Command being timed: "kmer-db -t 12 new2all db ./kmerdb.list.2 table"
User time (seconds): 49912.50
System time (seconds): 135.41
Percent of CPU this job got: 869%
Elapsed (wall clock) time (h:mm:ss or m:ss): 1:35:55
Average shared text size (kbytes): 0
Average unshared data size (kbytes): 0
Average stack size (kbytes): 0
Average total size (kbytes): 0
Maximum resident set size (kbytes): 1229320
Average resident set size (kbytes): 0
Major (requiring I/O) page faults: 16
Minor (reclaiming a frame) page faults: 1929282
Voluntary context switches: 1698016
Involuntary context switches: 1997418
Swaps: 0
File system inputs: 282471440
File system outputs: 61120040
Socket messages sent: 0
Socket messages received: 0
Signals delivered: 0
Page size (bytes): 4096
Exit status: 0
agudys commented 5 years ago

@yhg926 Hello, As for the build time, according to your report it took 45 minutes.

Elapsed (wall clock) time (h:mm:ss or m:ss): 44:58.23

I made an experiment with same parameters as you on ~150k microbial genomes from NCBI (180GB) and it took 35 minutes, so I got about twice the throughput you obtained (assuming similar input size).
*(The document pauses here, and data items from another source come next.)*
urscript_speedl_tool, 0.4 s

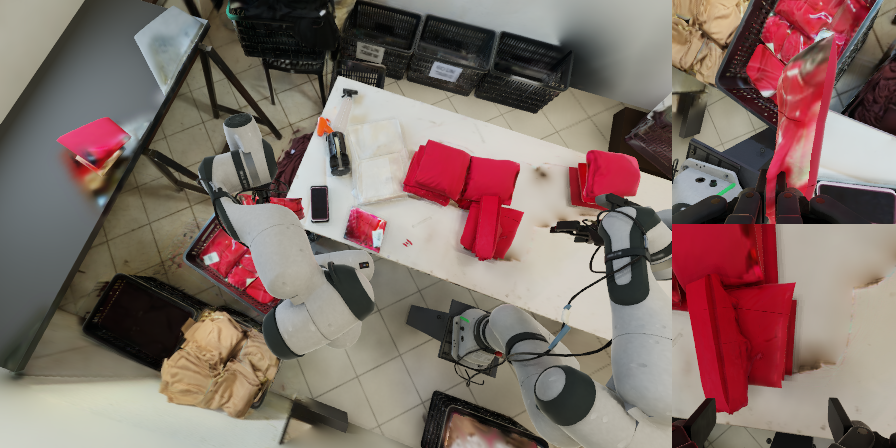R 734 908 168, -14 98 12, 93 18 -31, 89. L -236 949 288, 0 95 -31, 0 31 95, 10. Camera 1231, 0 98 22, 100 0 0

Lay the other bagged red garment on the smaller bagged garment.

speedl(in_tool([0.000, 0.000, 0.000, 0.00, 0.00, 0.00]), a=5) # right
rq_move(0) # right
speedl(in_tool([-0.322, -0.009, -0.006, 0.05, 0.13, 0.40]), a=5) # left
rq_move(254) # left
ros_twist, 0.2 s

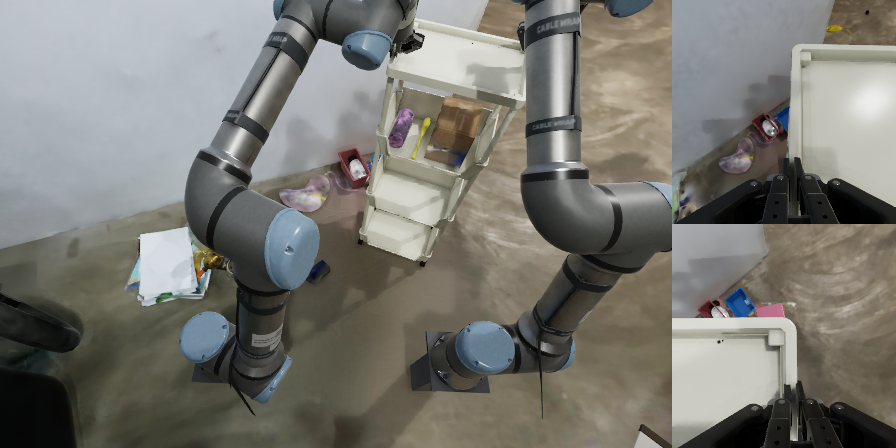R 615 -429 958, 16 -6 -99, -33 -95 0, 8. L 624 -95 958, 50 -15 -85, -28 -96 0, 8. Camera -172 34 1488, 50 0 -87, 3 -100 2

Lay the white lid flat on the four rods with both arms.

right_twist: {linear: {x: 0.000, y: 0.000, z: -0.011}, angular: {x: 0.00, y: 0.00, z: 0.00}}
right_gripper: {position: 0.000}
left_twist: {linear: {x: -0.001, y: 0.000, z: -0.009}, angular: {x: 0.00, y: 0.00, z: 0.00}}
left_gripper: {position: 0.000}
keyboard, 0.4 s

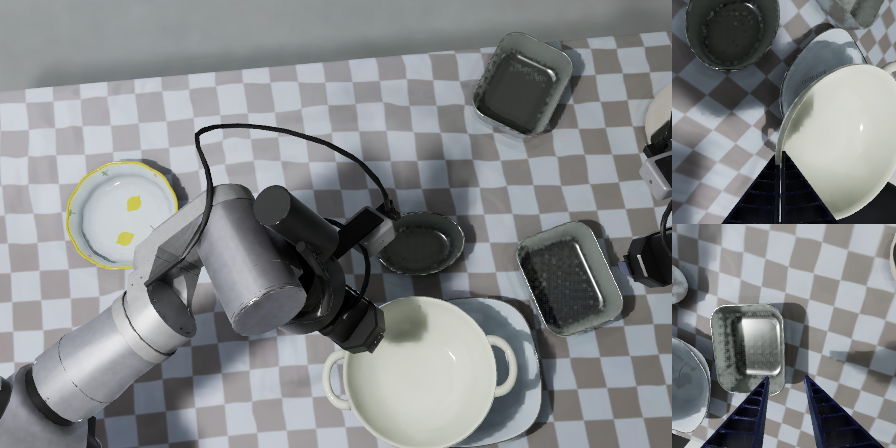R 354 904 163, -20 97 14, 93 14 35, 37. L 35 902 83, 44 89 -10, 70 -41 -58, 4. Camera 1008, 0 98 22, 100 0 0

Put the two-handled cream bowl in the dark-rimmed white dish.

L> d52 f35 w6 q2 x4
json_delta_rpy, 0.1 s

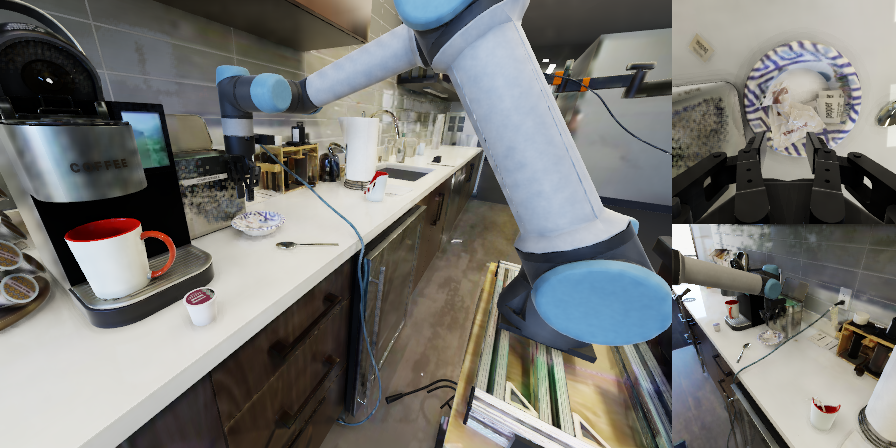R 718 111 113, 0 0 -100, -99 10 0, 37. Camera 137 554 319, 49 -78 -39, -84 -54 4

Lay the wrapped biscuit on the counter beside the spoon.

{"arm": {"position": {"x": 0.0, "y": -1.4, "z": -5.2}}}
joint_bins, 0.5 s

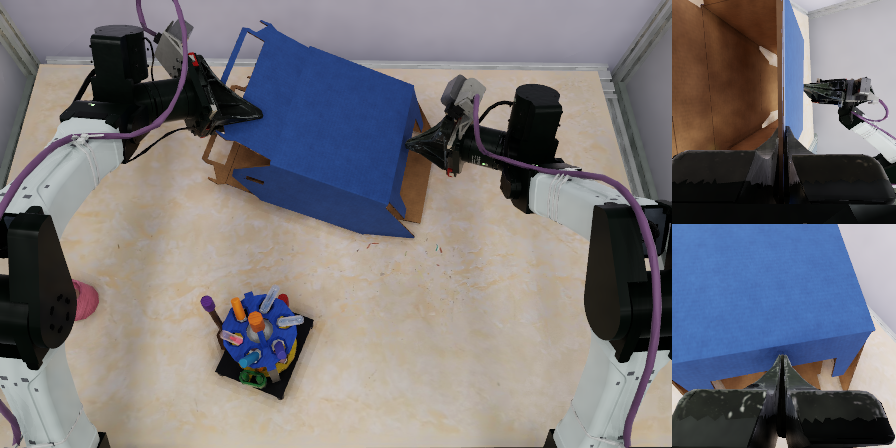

The difference is not dramatic and may be due to hardware configuration (including disk performance). If you provide me with some details on your hardware and total size of the dataset, I'll have a closer look on that.

As for the distance calculation, your machine indeed needed 96 minutes.

Elapsed (wall clock) time (h:mm:ss or m:ss): 1:35:55

However, I can see that you were using new2all mode with same list of genomes that was used to construct the database. For this purpose you should rather use all2all mode which makes comparison for samples already in the database (and is particularly optimized for this). new2all was designed for comparison of new samples against database. Please try running all2all and let me know.

Regards, Adam

agudys commented 5 years ago

@yhg926 Please also note, that performance of the build mode with such small filter value (0.0004) is probably limited with disk. Tens of megabytes per second is typical transfer when reading lot of ~1MB files (unless you have SSD). Therefore, I suggest you experimenting with higher filter values (even ten times larger) because you can probably get much better quality at the same speed.